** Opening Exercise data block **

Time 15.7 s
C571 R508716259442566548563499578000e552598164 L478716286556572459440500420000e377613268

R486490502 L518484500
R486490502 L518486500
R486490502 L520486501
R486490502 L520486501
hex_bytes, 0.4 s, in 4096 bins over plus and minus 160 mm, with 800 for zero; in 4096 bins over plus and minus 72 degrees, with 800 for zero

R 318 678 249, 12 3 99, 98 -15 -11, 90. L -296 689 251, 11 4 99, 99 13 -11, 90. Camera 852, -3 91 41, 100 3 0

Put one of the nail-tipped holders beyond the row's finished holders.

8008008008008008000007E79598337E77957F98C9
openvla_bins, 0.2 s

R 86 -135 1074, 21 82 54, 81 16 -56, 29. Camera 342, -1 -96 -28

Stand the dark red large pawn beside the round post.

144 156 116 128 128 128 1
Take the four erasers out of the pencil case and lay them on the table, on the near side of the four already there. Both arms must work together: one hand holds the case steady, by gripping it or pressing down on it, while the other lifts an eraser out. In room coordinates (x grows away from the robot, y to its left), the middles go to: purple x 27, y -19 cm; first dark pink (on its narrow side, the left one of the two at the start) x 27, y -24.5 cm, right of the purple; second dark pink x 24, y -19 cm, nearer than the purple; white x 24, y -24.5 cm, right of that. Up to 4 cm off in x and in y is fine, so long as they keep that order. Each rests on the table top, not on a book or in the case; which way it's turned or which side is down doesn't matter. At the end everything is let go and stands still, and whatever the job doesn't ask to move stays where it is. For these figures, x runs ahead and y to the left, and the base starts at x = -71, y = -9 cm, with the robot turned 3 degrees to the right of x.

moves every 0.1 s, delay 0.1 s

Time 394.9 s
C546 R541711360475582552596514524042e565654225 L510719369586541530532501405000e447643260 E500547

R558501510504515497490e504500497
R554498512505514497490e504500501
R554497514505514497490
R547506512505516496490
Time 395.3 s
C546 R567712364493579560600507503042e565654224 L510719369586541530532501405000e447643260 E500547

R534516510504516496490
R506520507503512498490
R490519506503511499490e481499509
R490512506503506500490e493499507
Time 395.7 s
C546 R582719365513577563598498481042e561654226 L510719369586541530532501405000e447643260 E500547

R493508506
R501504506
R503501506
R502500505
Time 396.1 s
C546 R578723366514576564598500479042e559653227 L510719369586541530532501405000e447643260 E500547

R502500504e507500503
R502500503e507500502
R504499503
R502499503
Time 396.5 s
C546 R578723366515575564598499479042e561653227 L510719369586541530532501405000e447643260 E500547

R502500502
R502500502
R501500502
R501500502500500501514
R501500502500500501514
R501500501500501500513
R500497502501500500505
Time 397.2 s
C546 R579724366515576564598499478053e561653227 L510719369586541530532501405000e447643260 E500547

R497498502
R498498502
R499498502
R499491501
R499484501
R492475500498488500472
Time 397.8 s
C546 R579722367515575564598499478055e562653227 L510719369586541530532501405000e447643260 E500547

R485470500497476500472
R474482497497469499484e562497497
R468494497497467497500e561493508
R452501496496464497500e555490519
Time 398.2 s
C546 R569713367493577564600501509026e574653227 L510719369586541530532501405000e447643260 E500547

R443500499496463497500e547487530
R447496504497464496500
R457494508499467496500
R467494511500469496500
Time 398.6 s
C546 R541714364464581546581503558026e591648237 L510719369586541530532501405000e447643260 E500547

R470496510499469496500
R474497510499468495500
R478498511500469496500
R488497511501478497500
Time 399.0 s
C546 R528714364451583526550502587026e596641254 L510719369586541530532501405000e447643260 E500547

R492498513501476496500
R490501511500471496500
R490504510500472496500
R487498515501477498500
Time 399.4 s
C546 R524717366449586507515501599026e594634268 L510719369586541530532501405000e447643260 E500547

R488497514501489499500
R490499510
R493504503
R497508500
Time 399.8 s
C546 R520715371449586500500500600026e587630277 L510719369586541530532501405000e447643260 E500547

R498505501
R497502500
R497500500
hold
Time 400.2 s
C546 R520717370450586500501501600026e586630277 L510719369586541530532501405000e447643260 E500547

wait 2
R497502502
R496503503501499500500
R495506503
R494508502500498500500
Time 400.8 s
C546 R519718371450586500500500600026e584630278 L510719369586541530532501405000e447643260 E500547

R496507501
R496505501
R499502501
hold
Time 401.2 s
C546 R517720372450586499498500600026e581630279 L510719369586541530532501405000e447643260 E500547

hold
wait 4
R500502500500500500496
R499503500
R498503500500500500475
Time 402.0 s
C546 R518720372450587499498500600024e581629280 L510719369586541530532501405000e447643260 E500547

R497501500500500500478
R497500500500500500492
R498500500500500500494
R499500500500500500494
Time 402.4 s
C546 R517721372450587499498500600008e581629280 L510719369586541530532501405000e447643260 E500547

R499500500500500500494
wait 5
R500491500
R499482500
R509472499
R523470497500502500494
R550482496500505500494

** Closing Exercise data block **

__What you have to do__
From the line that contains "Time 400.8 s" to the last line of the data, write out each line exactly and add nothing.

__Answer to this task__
Time 400.8 s
C546 R519718371450586500500500600026e584630278 L510719369586541530532501405000e447643260 E500547

R496507501
R496505501
R499502501
hold
Time 401.2 s
C546 R517720372450586499498500600026e581630279 L510719369586541530532501405000e447643260 E500547

hold
wait 4
R500502500500500500496
R499503500
R498503500500500500475
Time 402.0 s
C546 R518720372450587499498500600024e581629280 L510719369586541530532501405000e447643260 E500547

R497501500500500500478
R497500500500500500492
R498500500500500500494
R499500500500500500494
Time 402.4 s
C546 R517721372450587499498500600008e581629280 L510719369586541530532501405000e447643260 E500547

R499500500500500500494
wait 5
R500491500
R499482500
R509472499
R523470497500502500494
R550482496500505500494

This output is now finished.